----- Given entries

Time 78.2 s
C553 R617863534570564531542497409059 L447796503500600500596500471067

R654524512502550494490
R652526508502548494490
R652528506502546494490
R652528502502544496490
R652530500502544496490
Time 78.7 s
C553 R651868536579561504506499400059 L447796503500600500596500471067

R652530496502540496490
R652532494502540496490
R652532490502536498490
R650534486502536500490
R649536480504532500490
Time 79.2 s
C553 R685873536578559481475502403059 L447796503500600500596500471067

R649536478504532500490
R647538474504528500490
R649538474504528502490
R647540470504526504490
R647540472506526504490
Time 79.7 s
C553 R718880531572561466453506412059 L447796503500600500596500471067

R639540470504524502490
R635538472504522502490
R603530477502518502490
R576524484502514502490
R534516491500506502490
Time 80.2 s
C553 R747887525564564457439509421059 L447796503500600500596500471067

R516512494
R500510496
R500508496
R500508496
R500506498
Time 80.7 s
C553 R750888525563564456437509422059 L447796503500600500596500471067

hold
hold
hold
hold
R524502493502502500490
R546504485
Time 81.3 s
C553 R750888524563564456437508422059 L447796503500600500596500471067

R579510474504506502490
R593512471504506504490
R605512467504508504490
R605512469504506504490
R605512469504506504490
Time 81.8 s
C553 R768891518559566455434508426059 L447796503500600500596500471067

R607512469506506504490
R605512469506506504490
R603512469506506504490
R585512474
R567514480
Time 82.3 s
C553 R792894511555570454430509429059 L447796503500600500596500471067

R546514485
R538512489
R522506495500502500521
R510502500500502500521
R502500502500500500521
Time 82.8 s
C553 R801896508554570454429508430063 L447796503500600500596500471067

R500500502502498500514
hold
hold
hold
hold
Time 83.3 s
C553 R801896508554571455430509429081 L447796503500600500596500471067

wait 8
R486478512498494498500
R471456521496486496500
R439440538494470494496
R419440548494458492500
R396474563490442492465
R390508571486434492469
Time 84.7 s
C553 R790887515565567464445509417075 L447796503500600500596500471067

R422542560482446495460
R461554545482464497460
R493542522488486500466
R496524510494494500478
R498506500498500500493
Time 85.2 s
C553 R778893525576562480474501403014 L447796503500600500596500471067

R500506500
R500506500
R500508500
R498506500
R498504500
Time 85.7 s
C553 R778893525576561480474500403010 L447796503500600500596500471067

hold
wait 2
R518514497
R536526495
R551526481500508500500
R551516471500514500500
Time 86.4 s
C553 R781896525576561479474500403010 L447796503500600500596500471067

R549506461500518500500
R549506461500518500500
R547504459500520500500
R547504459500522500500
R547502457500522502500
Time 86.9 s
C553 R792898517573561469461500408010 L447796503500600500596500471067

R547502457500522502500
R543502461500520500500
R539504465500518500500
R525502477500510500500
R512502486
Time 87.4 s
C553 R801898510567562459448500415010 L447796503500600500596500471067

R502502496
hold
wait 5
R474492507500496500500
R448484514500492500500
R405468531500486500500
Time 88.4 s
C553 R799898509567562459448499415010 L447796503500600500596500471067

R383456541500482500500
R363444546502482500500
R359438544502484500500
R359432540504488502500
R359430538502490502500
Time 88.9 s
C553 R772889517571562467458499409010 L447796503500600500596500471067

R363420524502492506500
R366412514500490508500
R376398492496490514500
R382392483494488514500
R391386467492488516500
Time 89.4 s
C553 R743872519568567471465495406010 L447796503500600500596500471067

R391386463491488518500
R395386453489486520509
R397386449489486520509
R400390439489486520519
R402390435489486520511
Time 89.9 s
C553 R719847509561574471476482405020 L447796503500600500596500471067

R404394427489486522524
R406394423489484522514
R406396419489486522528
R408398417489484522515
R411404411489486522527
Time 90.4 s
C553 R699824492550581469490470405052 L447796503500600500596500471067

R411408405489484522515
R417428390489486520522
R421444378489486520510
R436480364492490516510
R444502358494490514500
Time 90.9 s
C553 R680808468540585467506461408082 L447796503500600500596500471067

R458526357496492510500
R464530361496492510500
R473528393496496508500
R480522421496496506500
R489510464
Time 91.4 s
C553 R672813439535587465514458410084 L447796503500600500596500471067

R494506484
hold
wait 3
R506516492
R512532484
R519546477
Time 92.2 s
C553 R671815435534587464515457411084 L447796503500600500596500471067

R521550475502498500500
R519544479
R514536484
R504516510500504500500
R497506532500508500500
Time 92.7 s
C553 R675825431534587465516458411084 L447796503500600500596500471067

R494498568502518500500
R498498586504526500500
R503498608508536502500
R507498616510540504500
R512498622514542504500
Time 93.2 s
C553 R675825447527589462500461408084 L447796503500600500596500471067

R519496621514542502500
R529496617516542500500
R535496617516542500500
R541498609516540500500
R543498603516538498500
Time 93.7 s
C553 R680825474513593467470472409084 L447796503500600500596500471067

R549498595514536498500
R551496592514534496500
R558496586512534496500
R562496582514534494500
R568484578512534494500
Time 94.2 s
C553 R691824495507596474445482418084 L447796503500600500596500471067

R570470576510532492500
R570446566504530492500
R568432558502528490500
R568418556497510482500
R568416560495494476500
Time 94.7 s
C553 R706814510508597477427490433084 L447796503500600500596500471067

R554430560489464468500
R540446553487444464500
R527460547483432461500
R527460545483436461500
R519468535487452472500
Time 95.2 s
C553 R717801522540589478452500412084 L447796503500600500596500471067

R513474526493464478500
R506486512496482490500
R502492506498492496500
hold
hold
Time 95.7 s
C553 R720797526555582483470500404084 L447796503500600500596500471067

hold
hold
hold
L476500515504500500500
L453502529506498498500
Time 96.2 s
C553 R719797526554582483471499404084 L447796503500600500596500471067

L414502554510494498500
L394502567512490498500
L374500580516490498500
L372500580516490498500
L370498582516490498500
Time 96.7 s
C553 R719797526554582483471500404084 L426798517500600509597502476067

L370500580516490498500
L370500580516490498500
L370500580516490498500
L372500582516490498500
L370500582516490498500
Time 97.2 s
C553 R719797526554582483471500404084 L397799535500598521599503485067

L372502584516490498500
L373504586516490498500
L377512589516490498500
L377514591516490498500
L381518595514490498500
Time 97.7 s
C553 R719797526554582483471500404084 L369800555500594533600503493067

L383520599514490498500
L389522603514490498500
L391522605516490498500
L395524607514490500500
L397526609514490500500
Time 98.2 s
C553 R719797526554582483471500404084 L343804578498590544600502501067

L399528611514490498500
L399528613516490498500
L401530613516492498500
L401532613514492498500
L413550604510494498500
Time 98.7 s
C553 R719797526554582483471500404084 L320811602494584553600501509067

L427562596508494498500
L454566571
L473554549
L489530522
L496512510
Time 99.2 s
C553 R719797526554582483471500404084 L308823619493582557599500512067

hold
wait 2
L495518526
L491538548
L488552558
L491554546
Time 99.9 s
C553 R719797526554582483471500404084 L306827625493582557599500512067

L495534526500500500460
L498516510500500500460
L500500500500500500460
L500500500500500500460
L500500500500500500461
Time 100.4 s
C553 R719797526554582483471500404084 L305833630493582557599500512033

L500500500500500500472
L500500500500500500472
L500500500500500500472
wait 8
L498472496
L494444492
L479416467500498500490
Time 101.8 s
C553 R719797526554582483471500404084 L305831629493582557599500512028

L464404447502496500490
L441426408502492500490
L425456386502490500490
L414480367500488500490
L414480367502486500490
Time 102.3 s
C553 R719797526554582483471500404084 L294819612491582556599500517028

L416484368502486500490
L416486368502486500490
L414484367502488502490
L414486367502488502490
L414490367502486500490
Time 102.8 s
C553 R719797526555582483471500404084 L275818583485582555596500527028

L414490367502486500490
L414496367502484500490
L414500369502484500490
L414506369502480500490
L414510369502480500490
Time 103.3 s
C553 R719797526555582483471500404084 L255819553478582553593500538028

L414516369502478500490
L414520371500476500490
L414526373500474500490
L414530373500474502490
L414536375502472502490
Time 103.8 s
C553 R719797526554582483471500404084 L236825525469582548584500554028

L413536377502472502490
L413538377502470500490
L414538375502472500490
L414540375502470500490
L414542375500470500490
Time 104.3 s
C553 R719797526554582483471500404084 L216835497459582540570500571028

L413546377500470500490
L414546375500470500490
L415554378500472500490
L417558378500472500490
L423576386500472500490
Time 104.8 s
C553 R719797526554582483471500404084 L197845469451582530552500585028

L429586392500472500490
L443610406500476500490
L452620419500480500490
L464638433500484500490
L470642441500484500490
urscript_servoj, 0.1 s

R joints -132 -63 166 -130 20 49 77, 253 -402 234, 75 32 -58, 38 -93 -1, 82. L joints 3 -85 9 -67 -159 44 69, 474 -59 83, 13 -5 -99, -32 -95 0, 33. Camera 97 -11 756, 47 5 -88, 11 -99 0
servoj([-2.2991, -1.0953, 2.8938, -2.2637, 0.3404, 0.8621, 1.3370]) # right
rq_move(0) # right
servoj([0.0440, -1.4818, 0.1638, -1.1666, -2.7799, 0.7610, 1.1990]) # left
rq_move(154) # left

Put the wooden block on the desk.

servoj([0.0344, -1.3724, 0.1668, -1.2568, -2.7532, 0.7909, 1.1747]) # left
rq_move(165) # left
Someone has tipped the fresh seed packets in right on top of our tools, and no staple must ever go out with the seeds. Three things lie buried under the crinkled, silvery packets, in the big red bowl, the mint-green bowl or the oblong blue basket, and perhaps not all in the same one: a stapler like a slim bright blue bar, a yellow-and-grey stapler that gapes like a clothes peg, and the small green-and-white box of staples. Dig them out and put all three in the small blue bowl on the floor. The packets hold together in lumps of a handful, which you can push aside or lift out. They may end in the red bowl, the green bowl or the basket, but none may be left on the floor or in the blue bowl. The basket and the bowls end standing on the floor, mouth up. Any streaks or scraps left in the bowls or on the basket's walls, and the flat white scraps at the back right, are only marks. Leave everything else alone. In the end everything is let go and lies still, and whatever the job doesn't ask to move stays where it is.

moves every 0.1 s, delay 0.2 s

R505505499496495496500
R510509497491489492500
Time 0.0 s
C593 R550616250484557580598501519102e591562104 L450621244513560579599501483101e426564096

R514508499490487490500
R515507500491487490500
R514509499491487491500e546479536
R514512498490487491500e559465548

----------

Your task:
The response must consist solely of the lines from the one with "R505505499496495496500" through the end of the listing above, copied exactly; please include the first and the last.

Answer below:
R505505499496495496500
R510509497491489492500
Time 0.0 s
C593 R550616250484557580598501519102e591562104 L450621244513560579599501483101e426564096

R514508499490487490500
R515507500491487490500
R514509499491487491500e546479536
R514512498490487491500e559465548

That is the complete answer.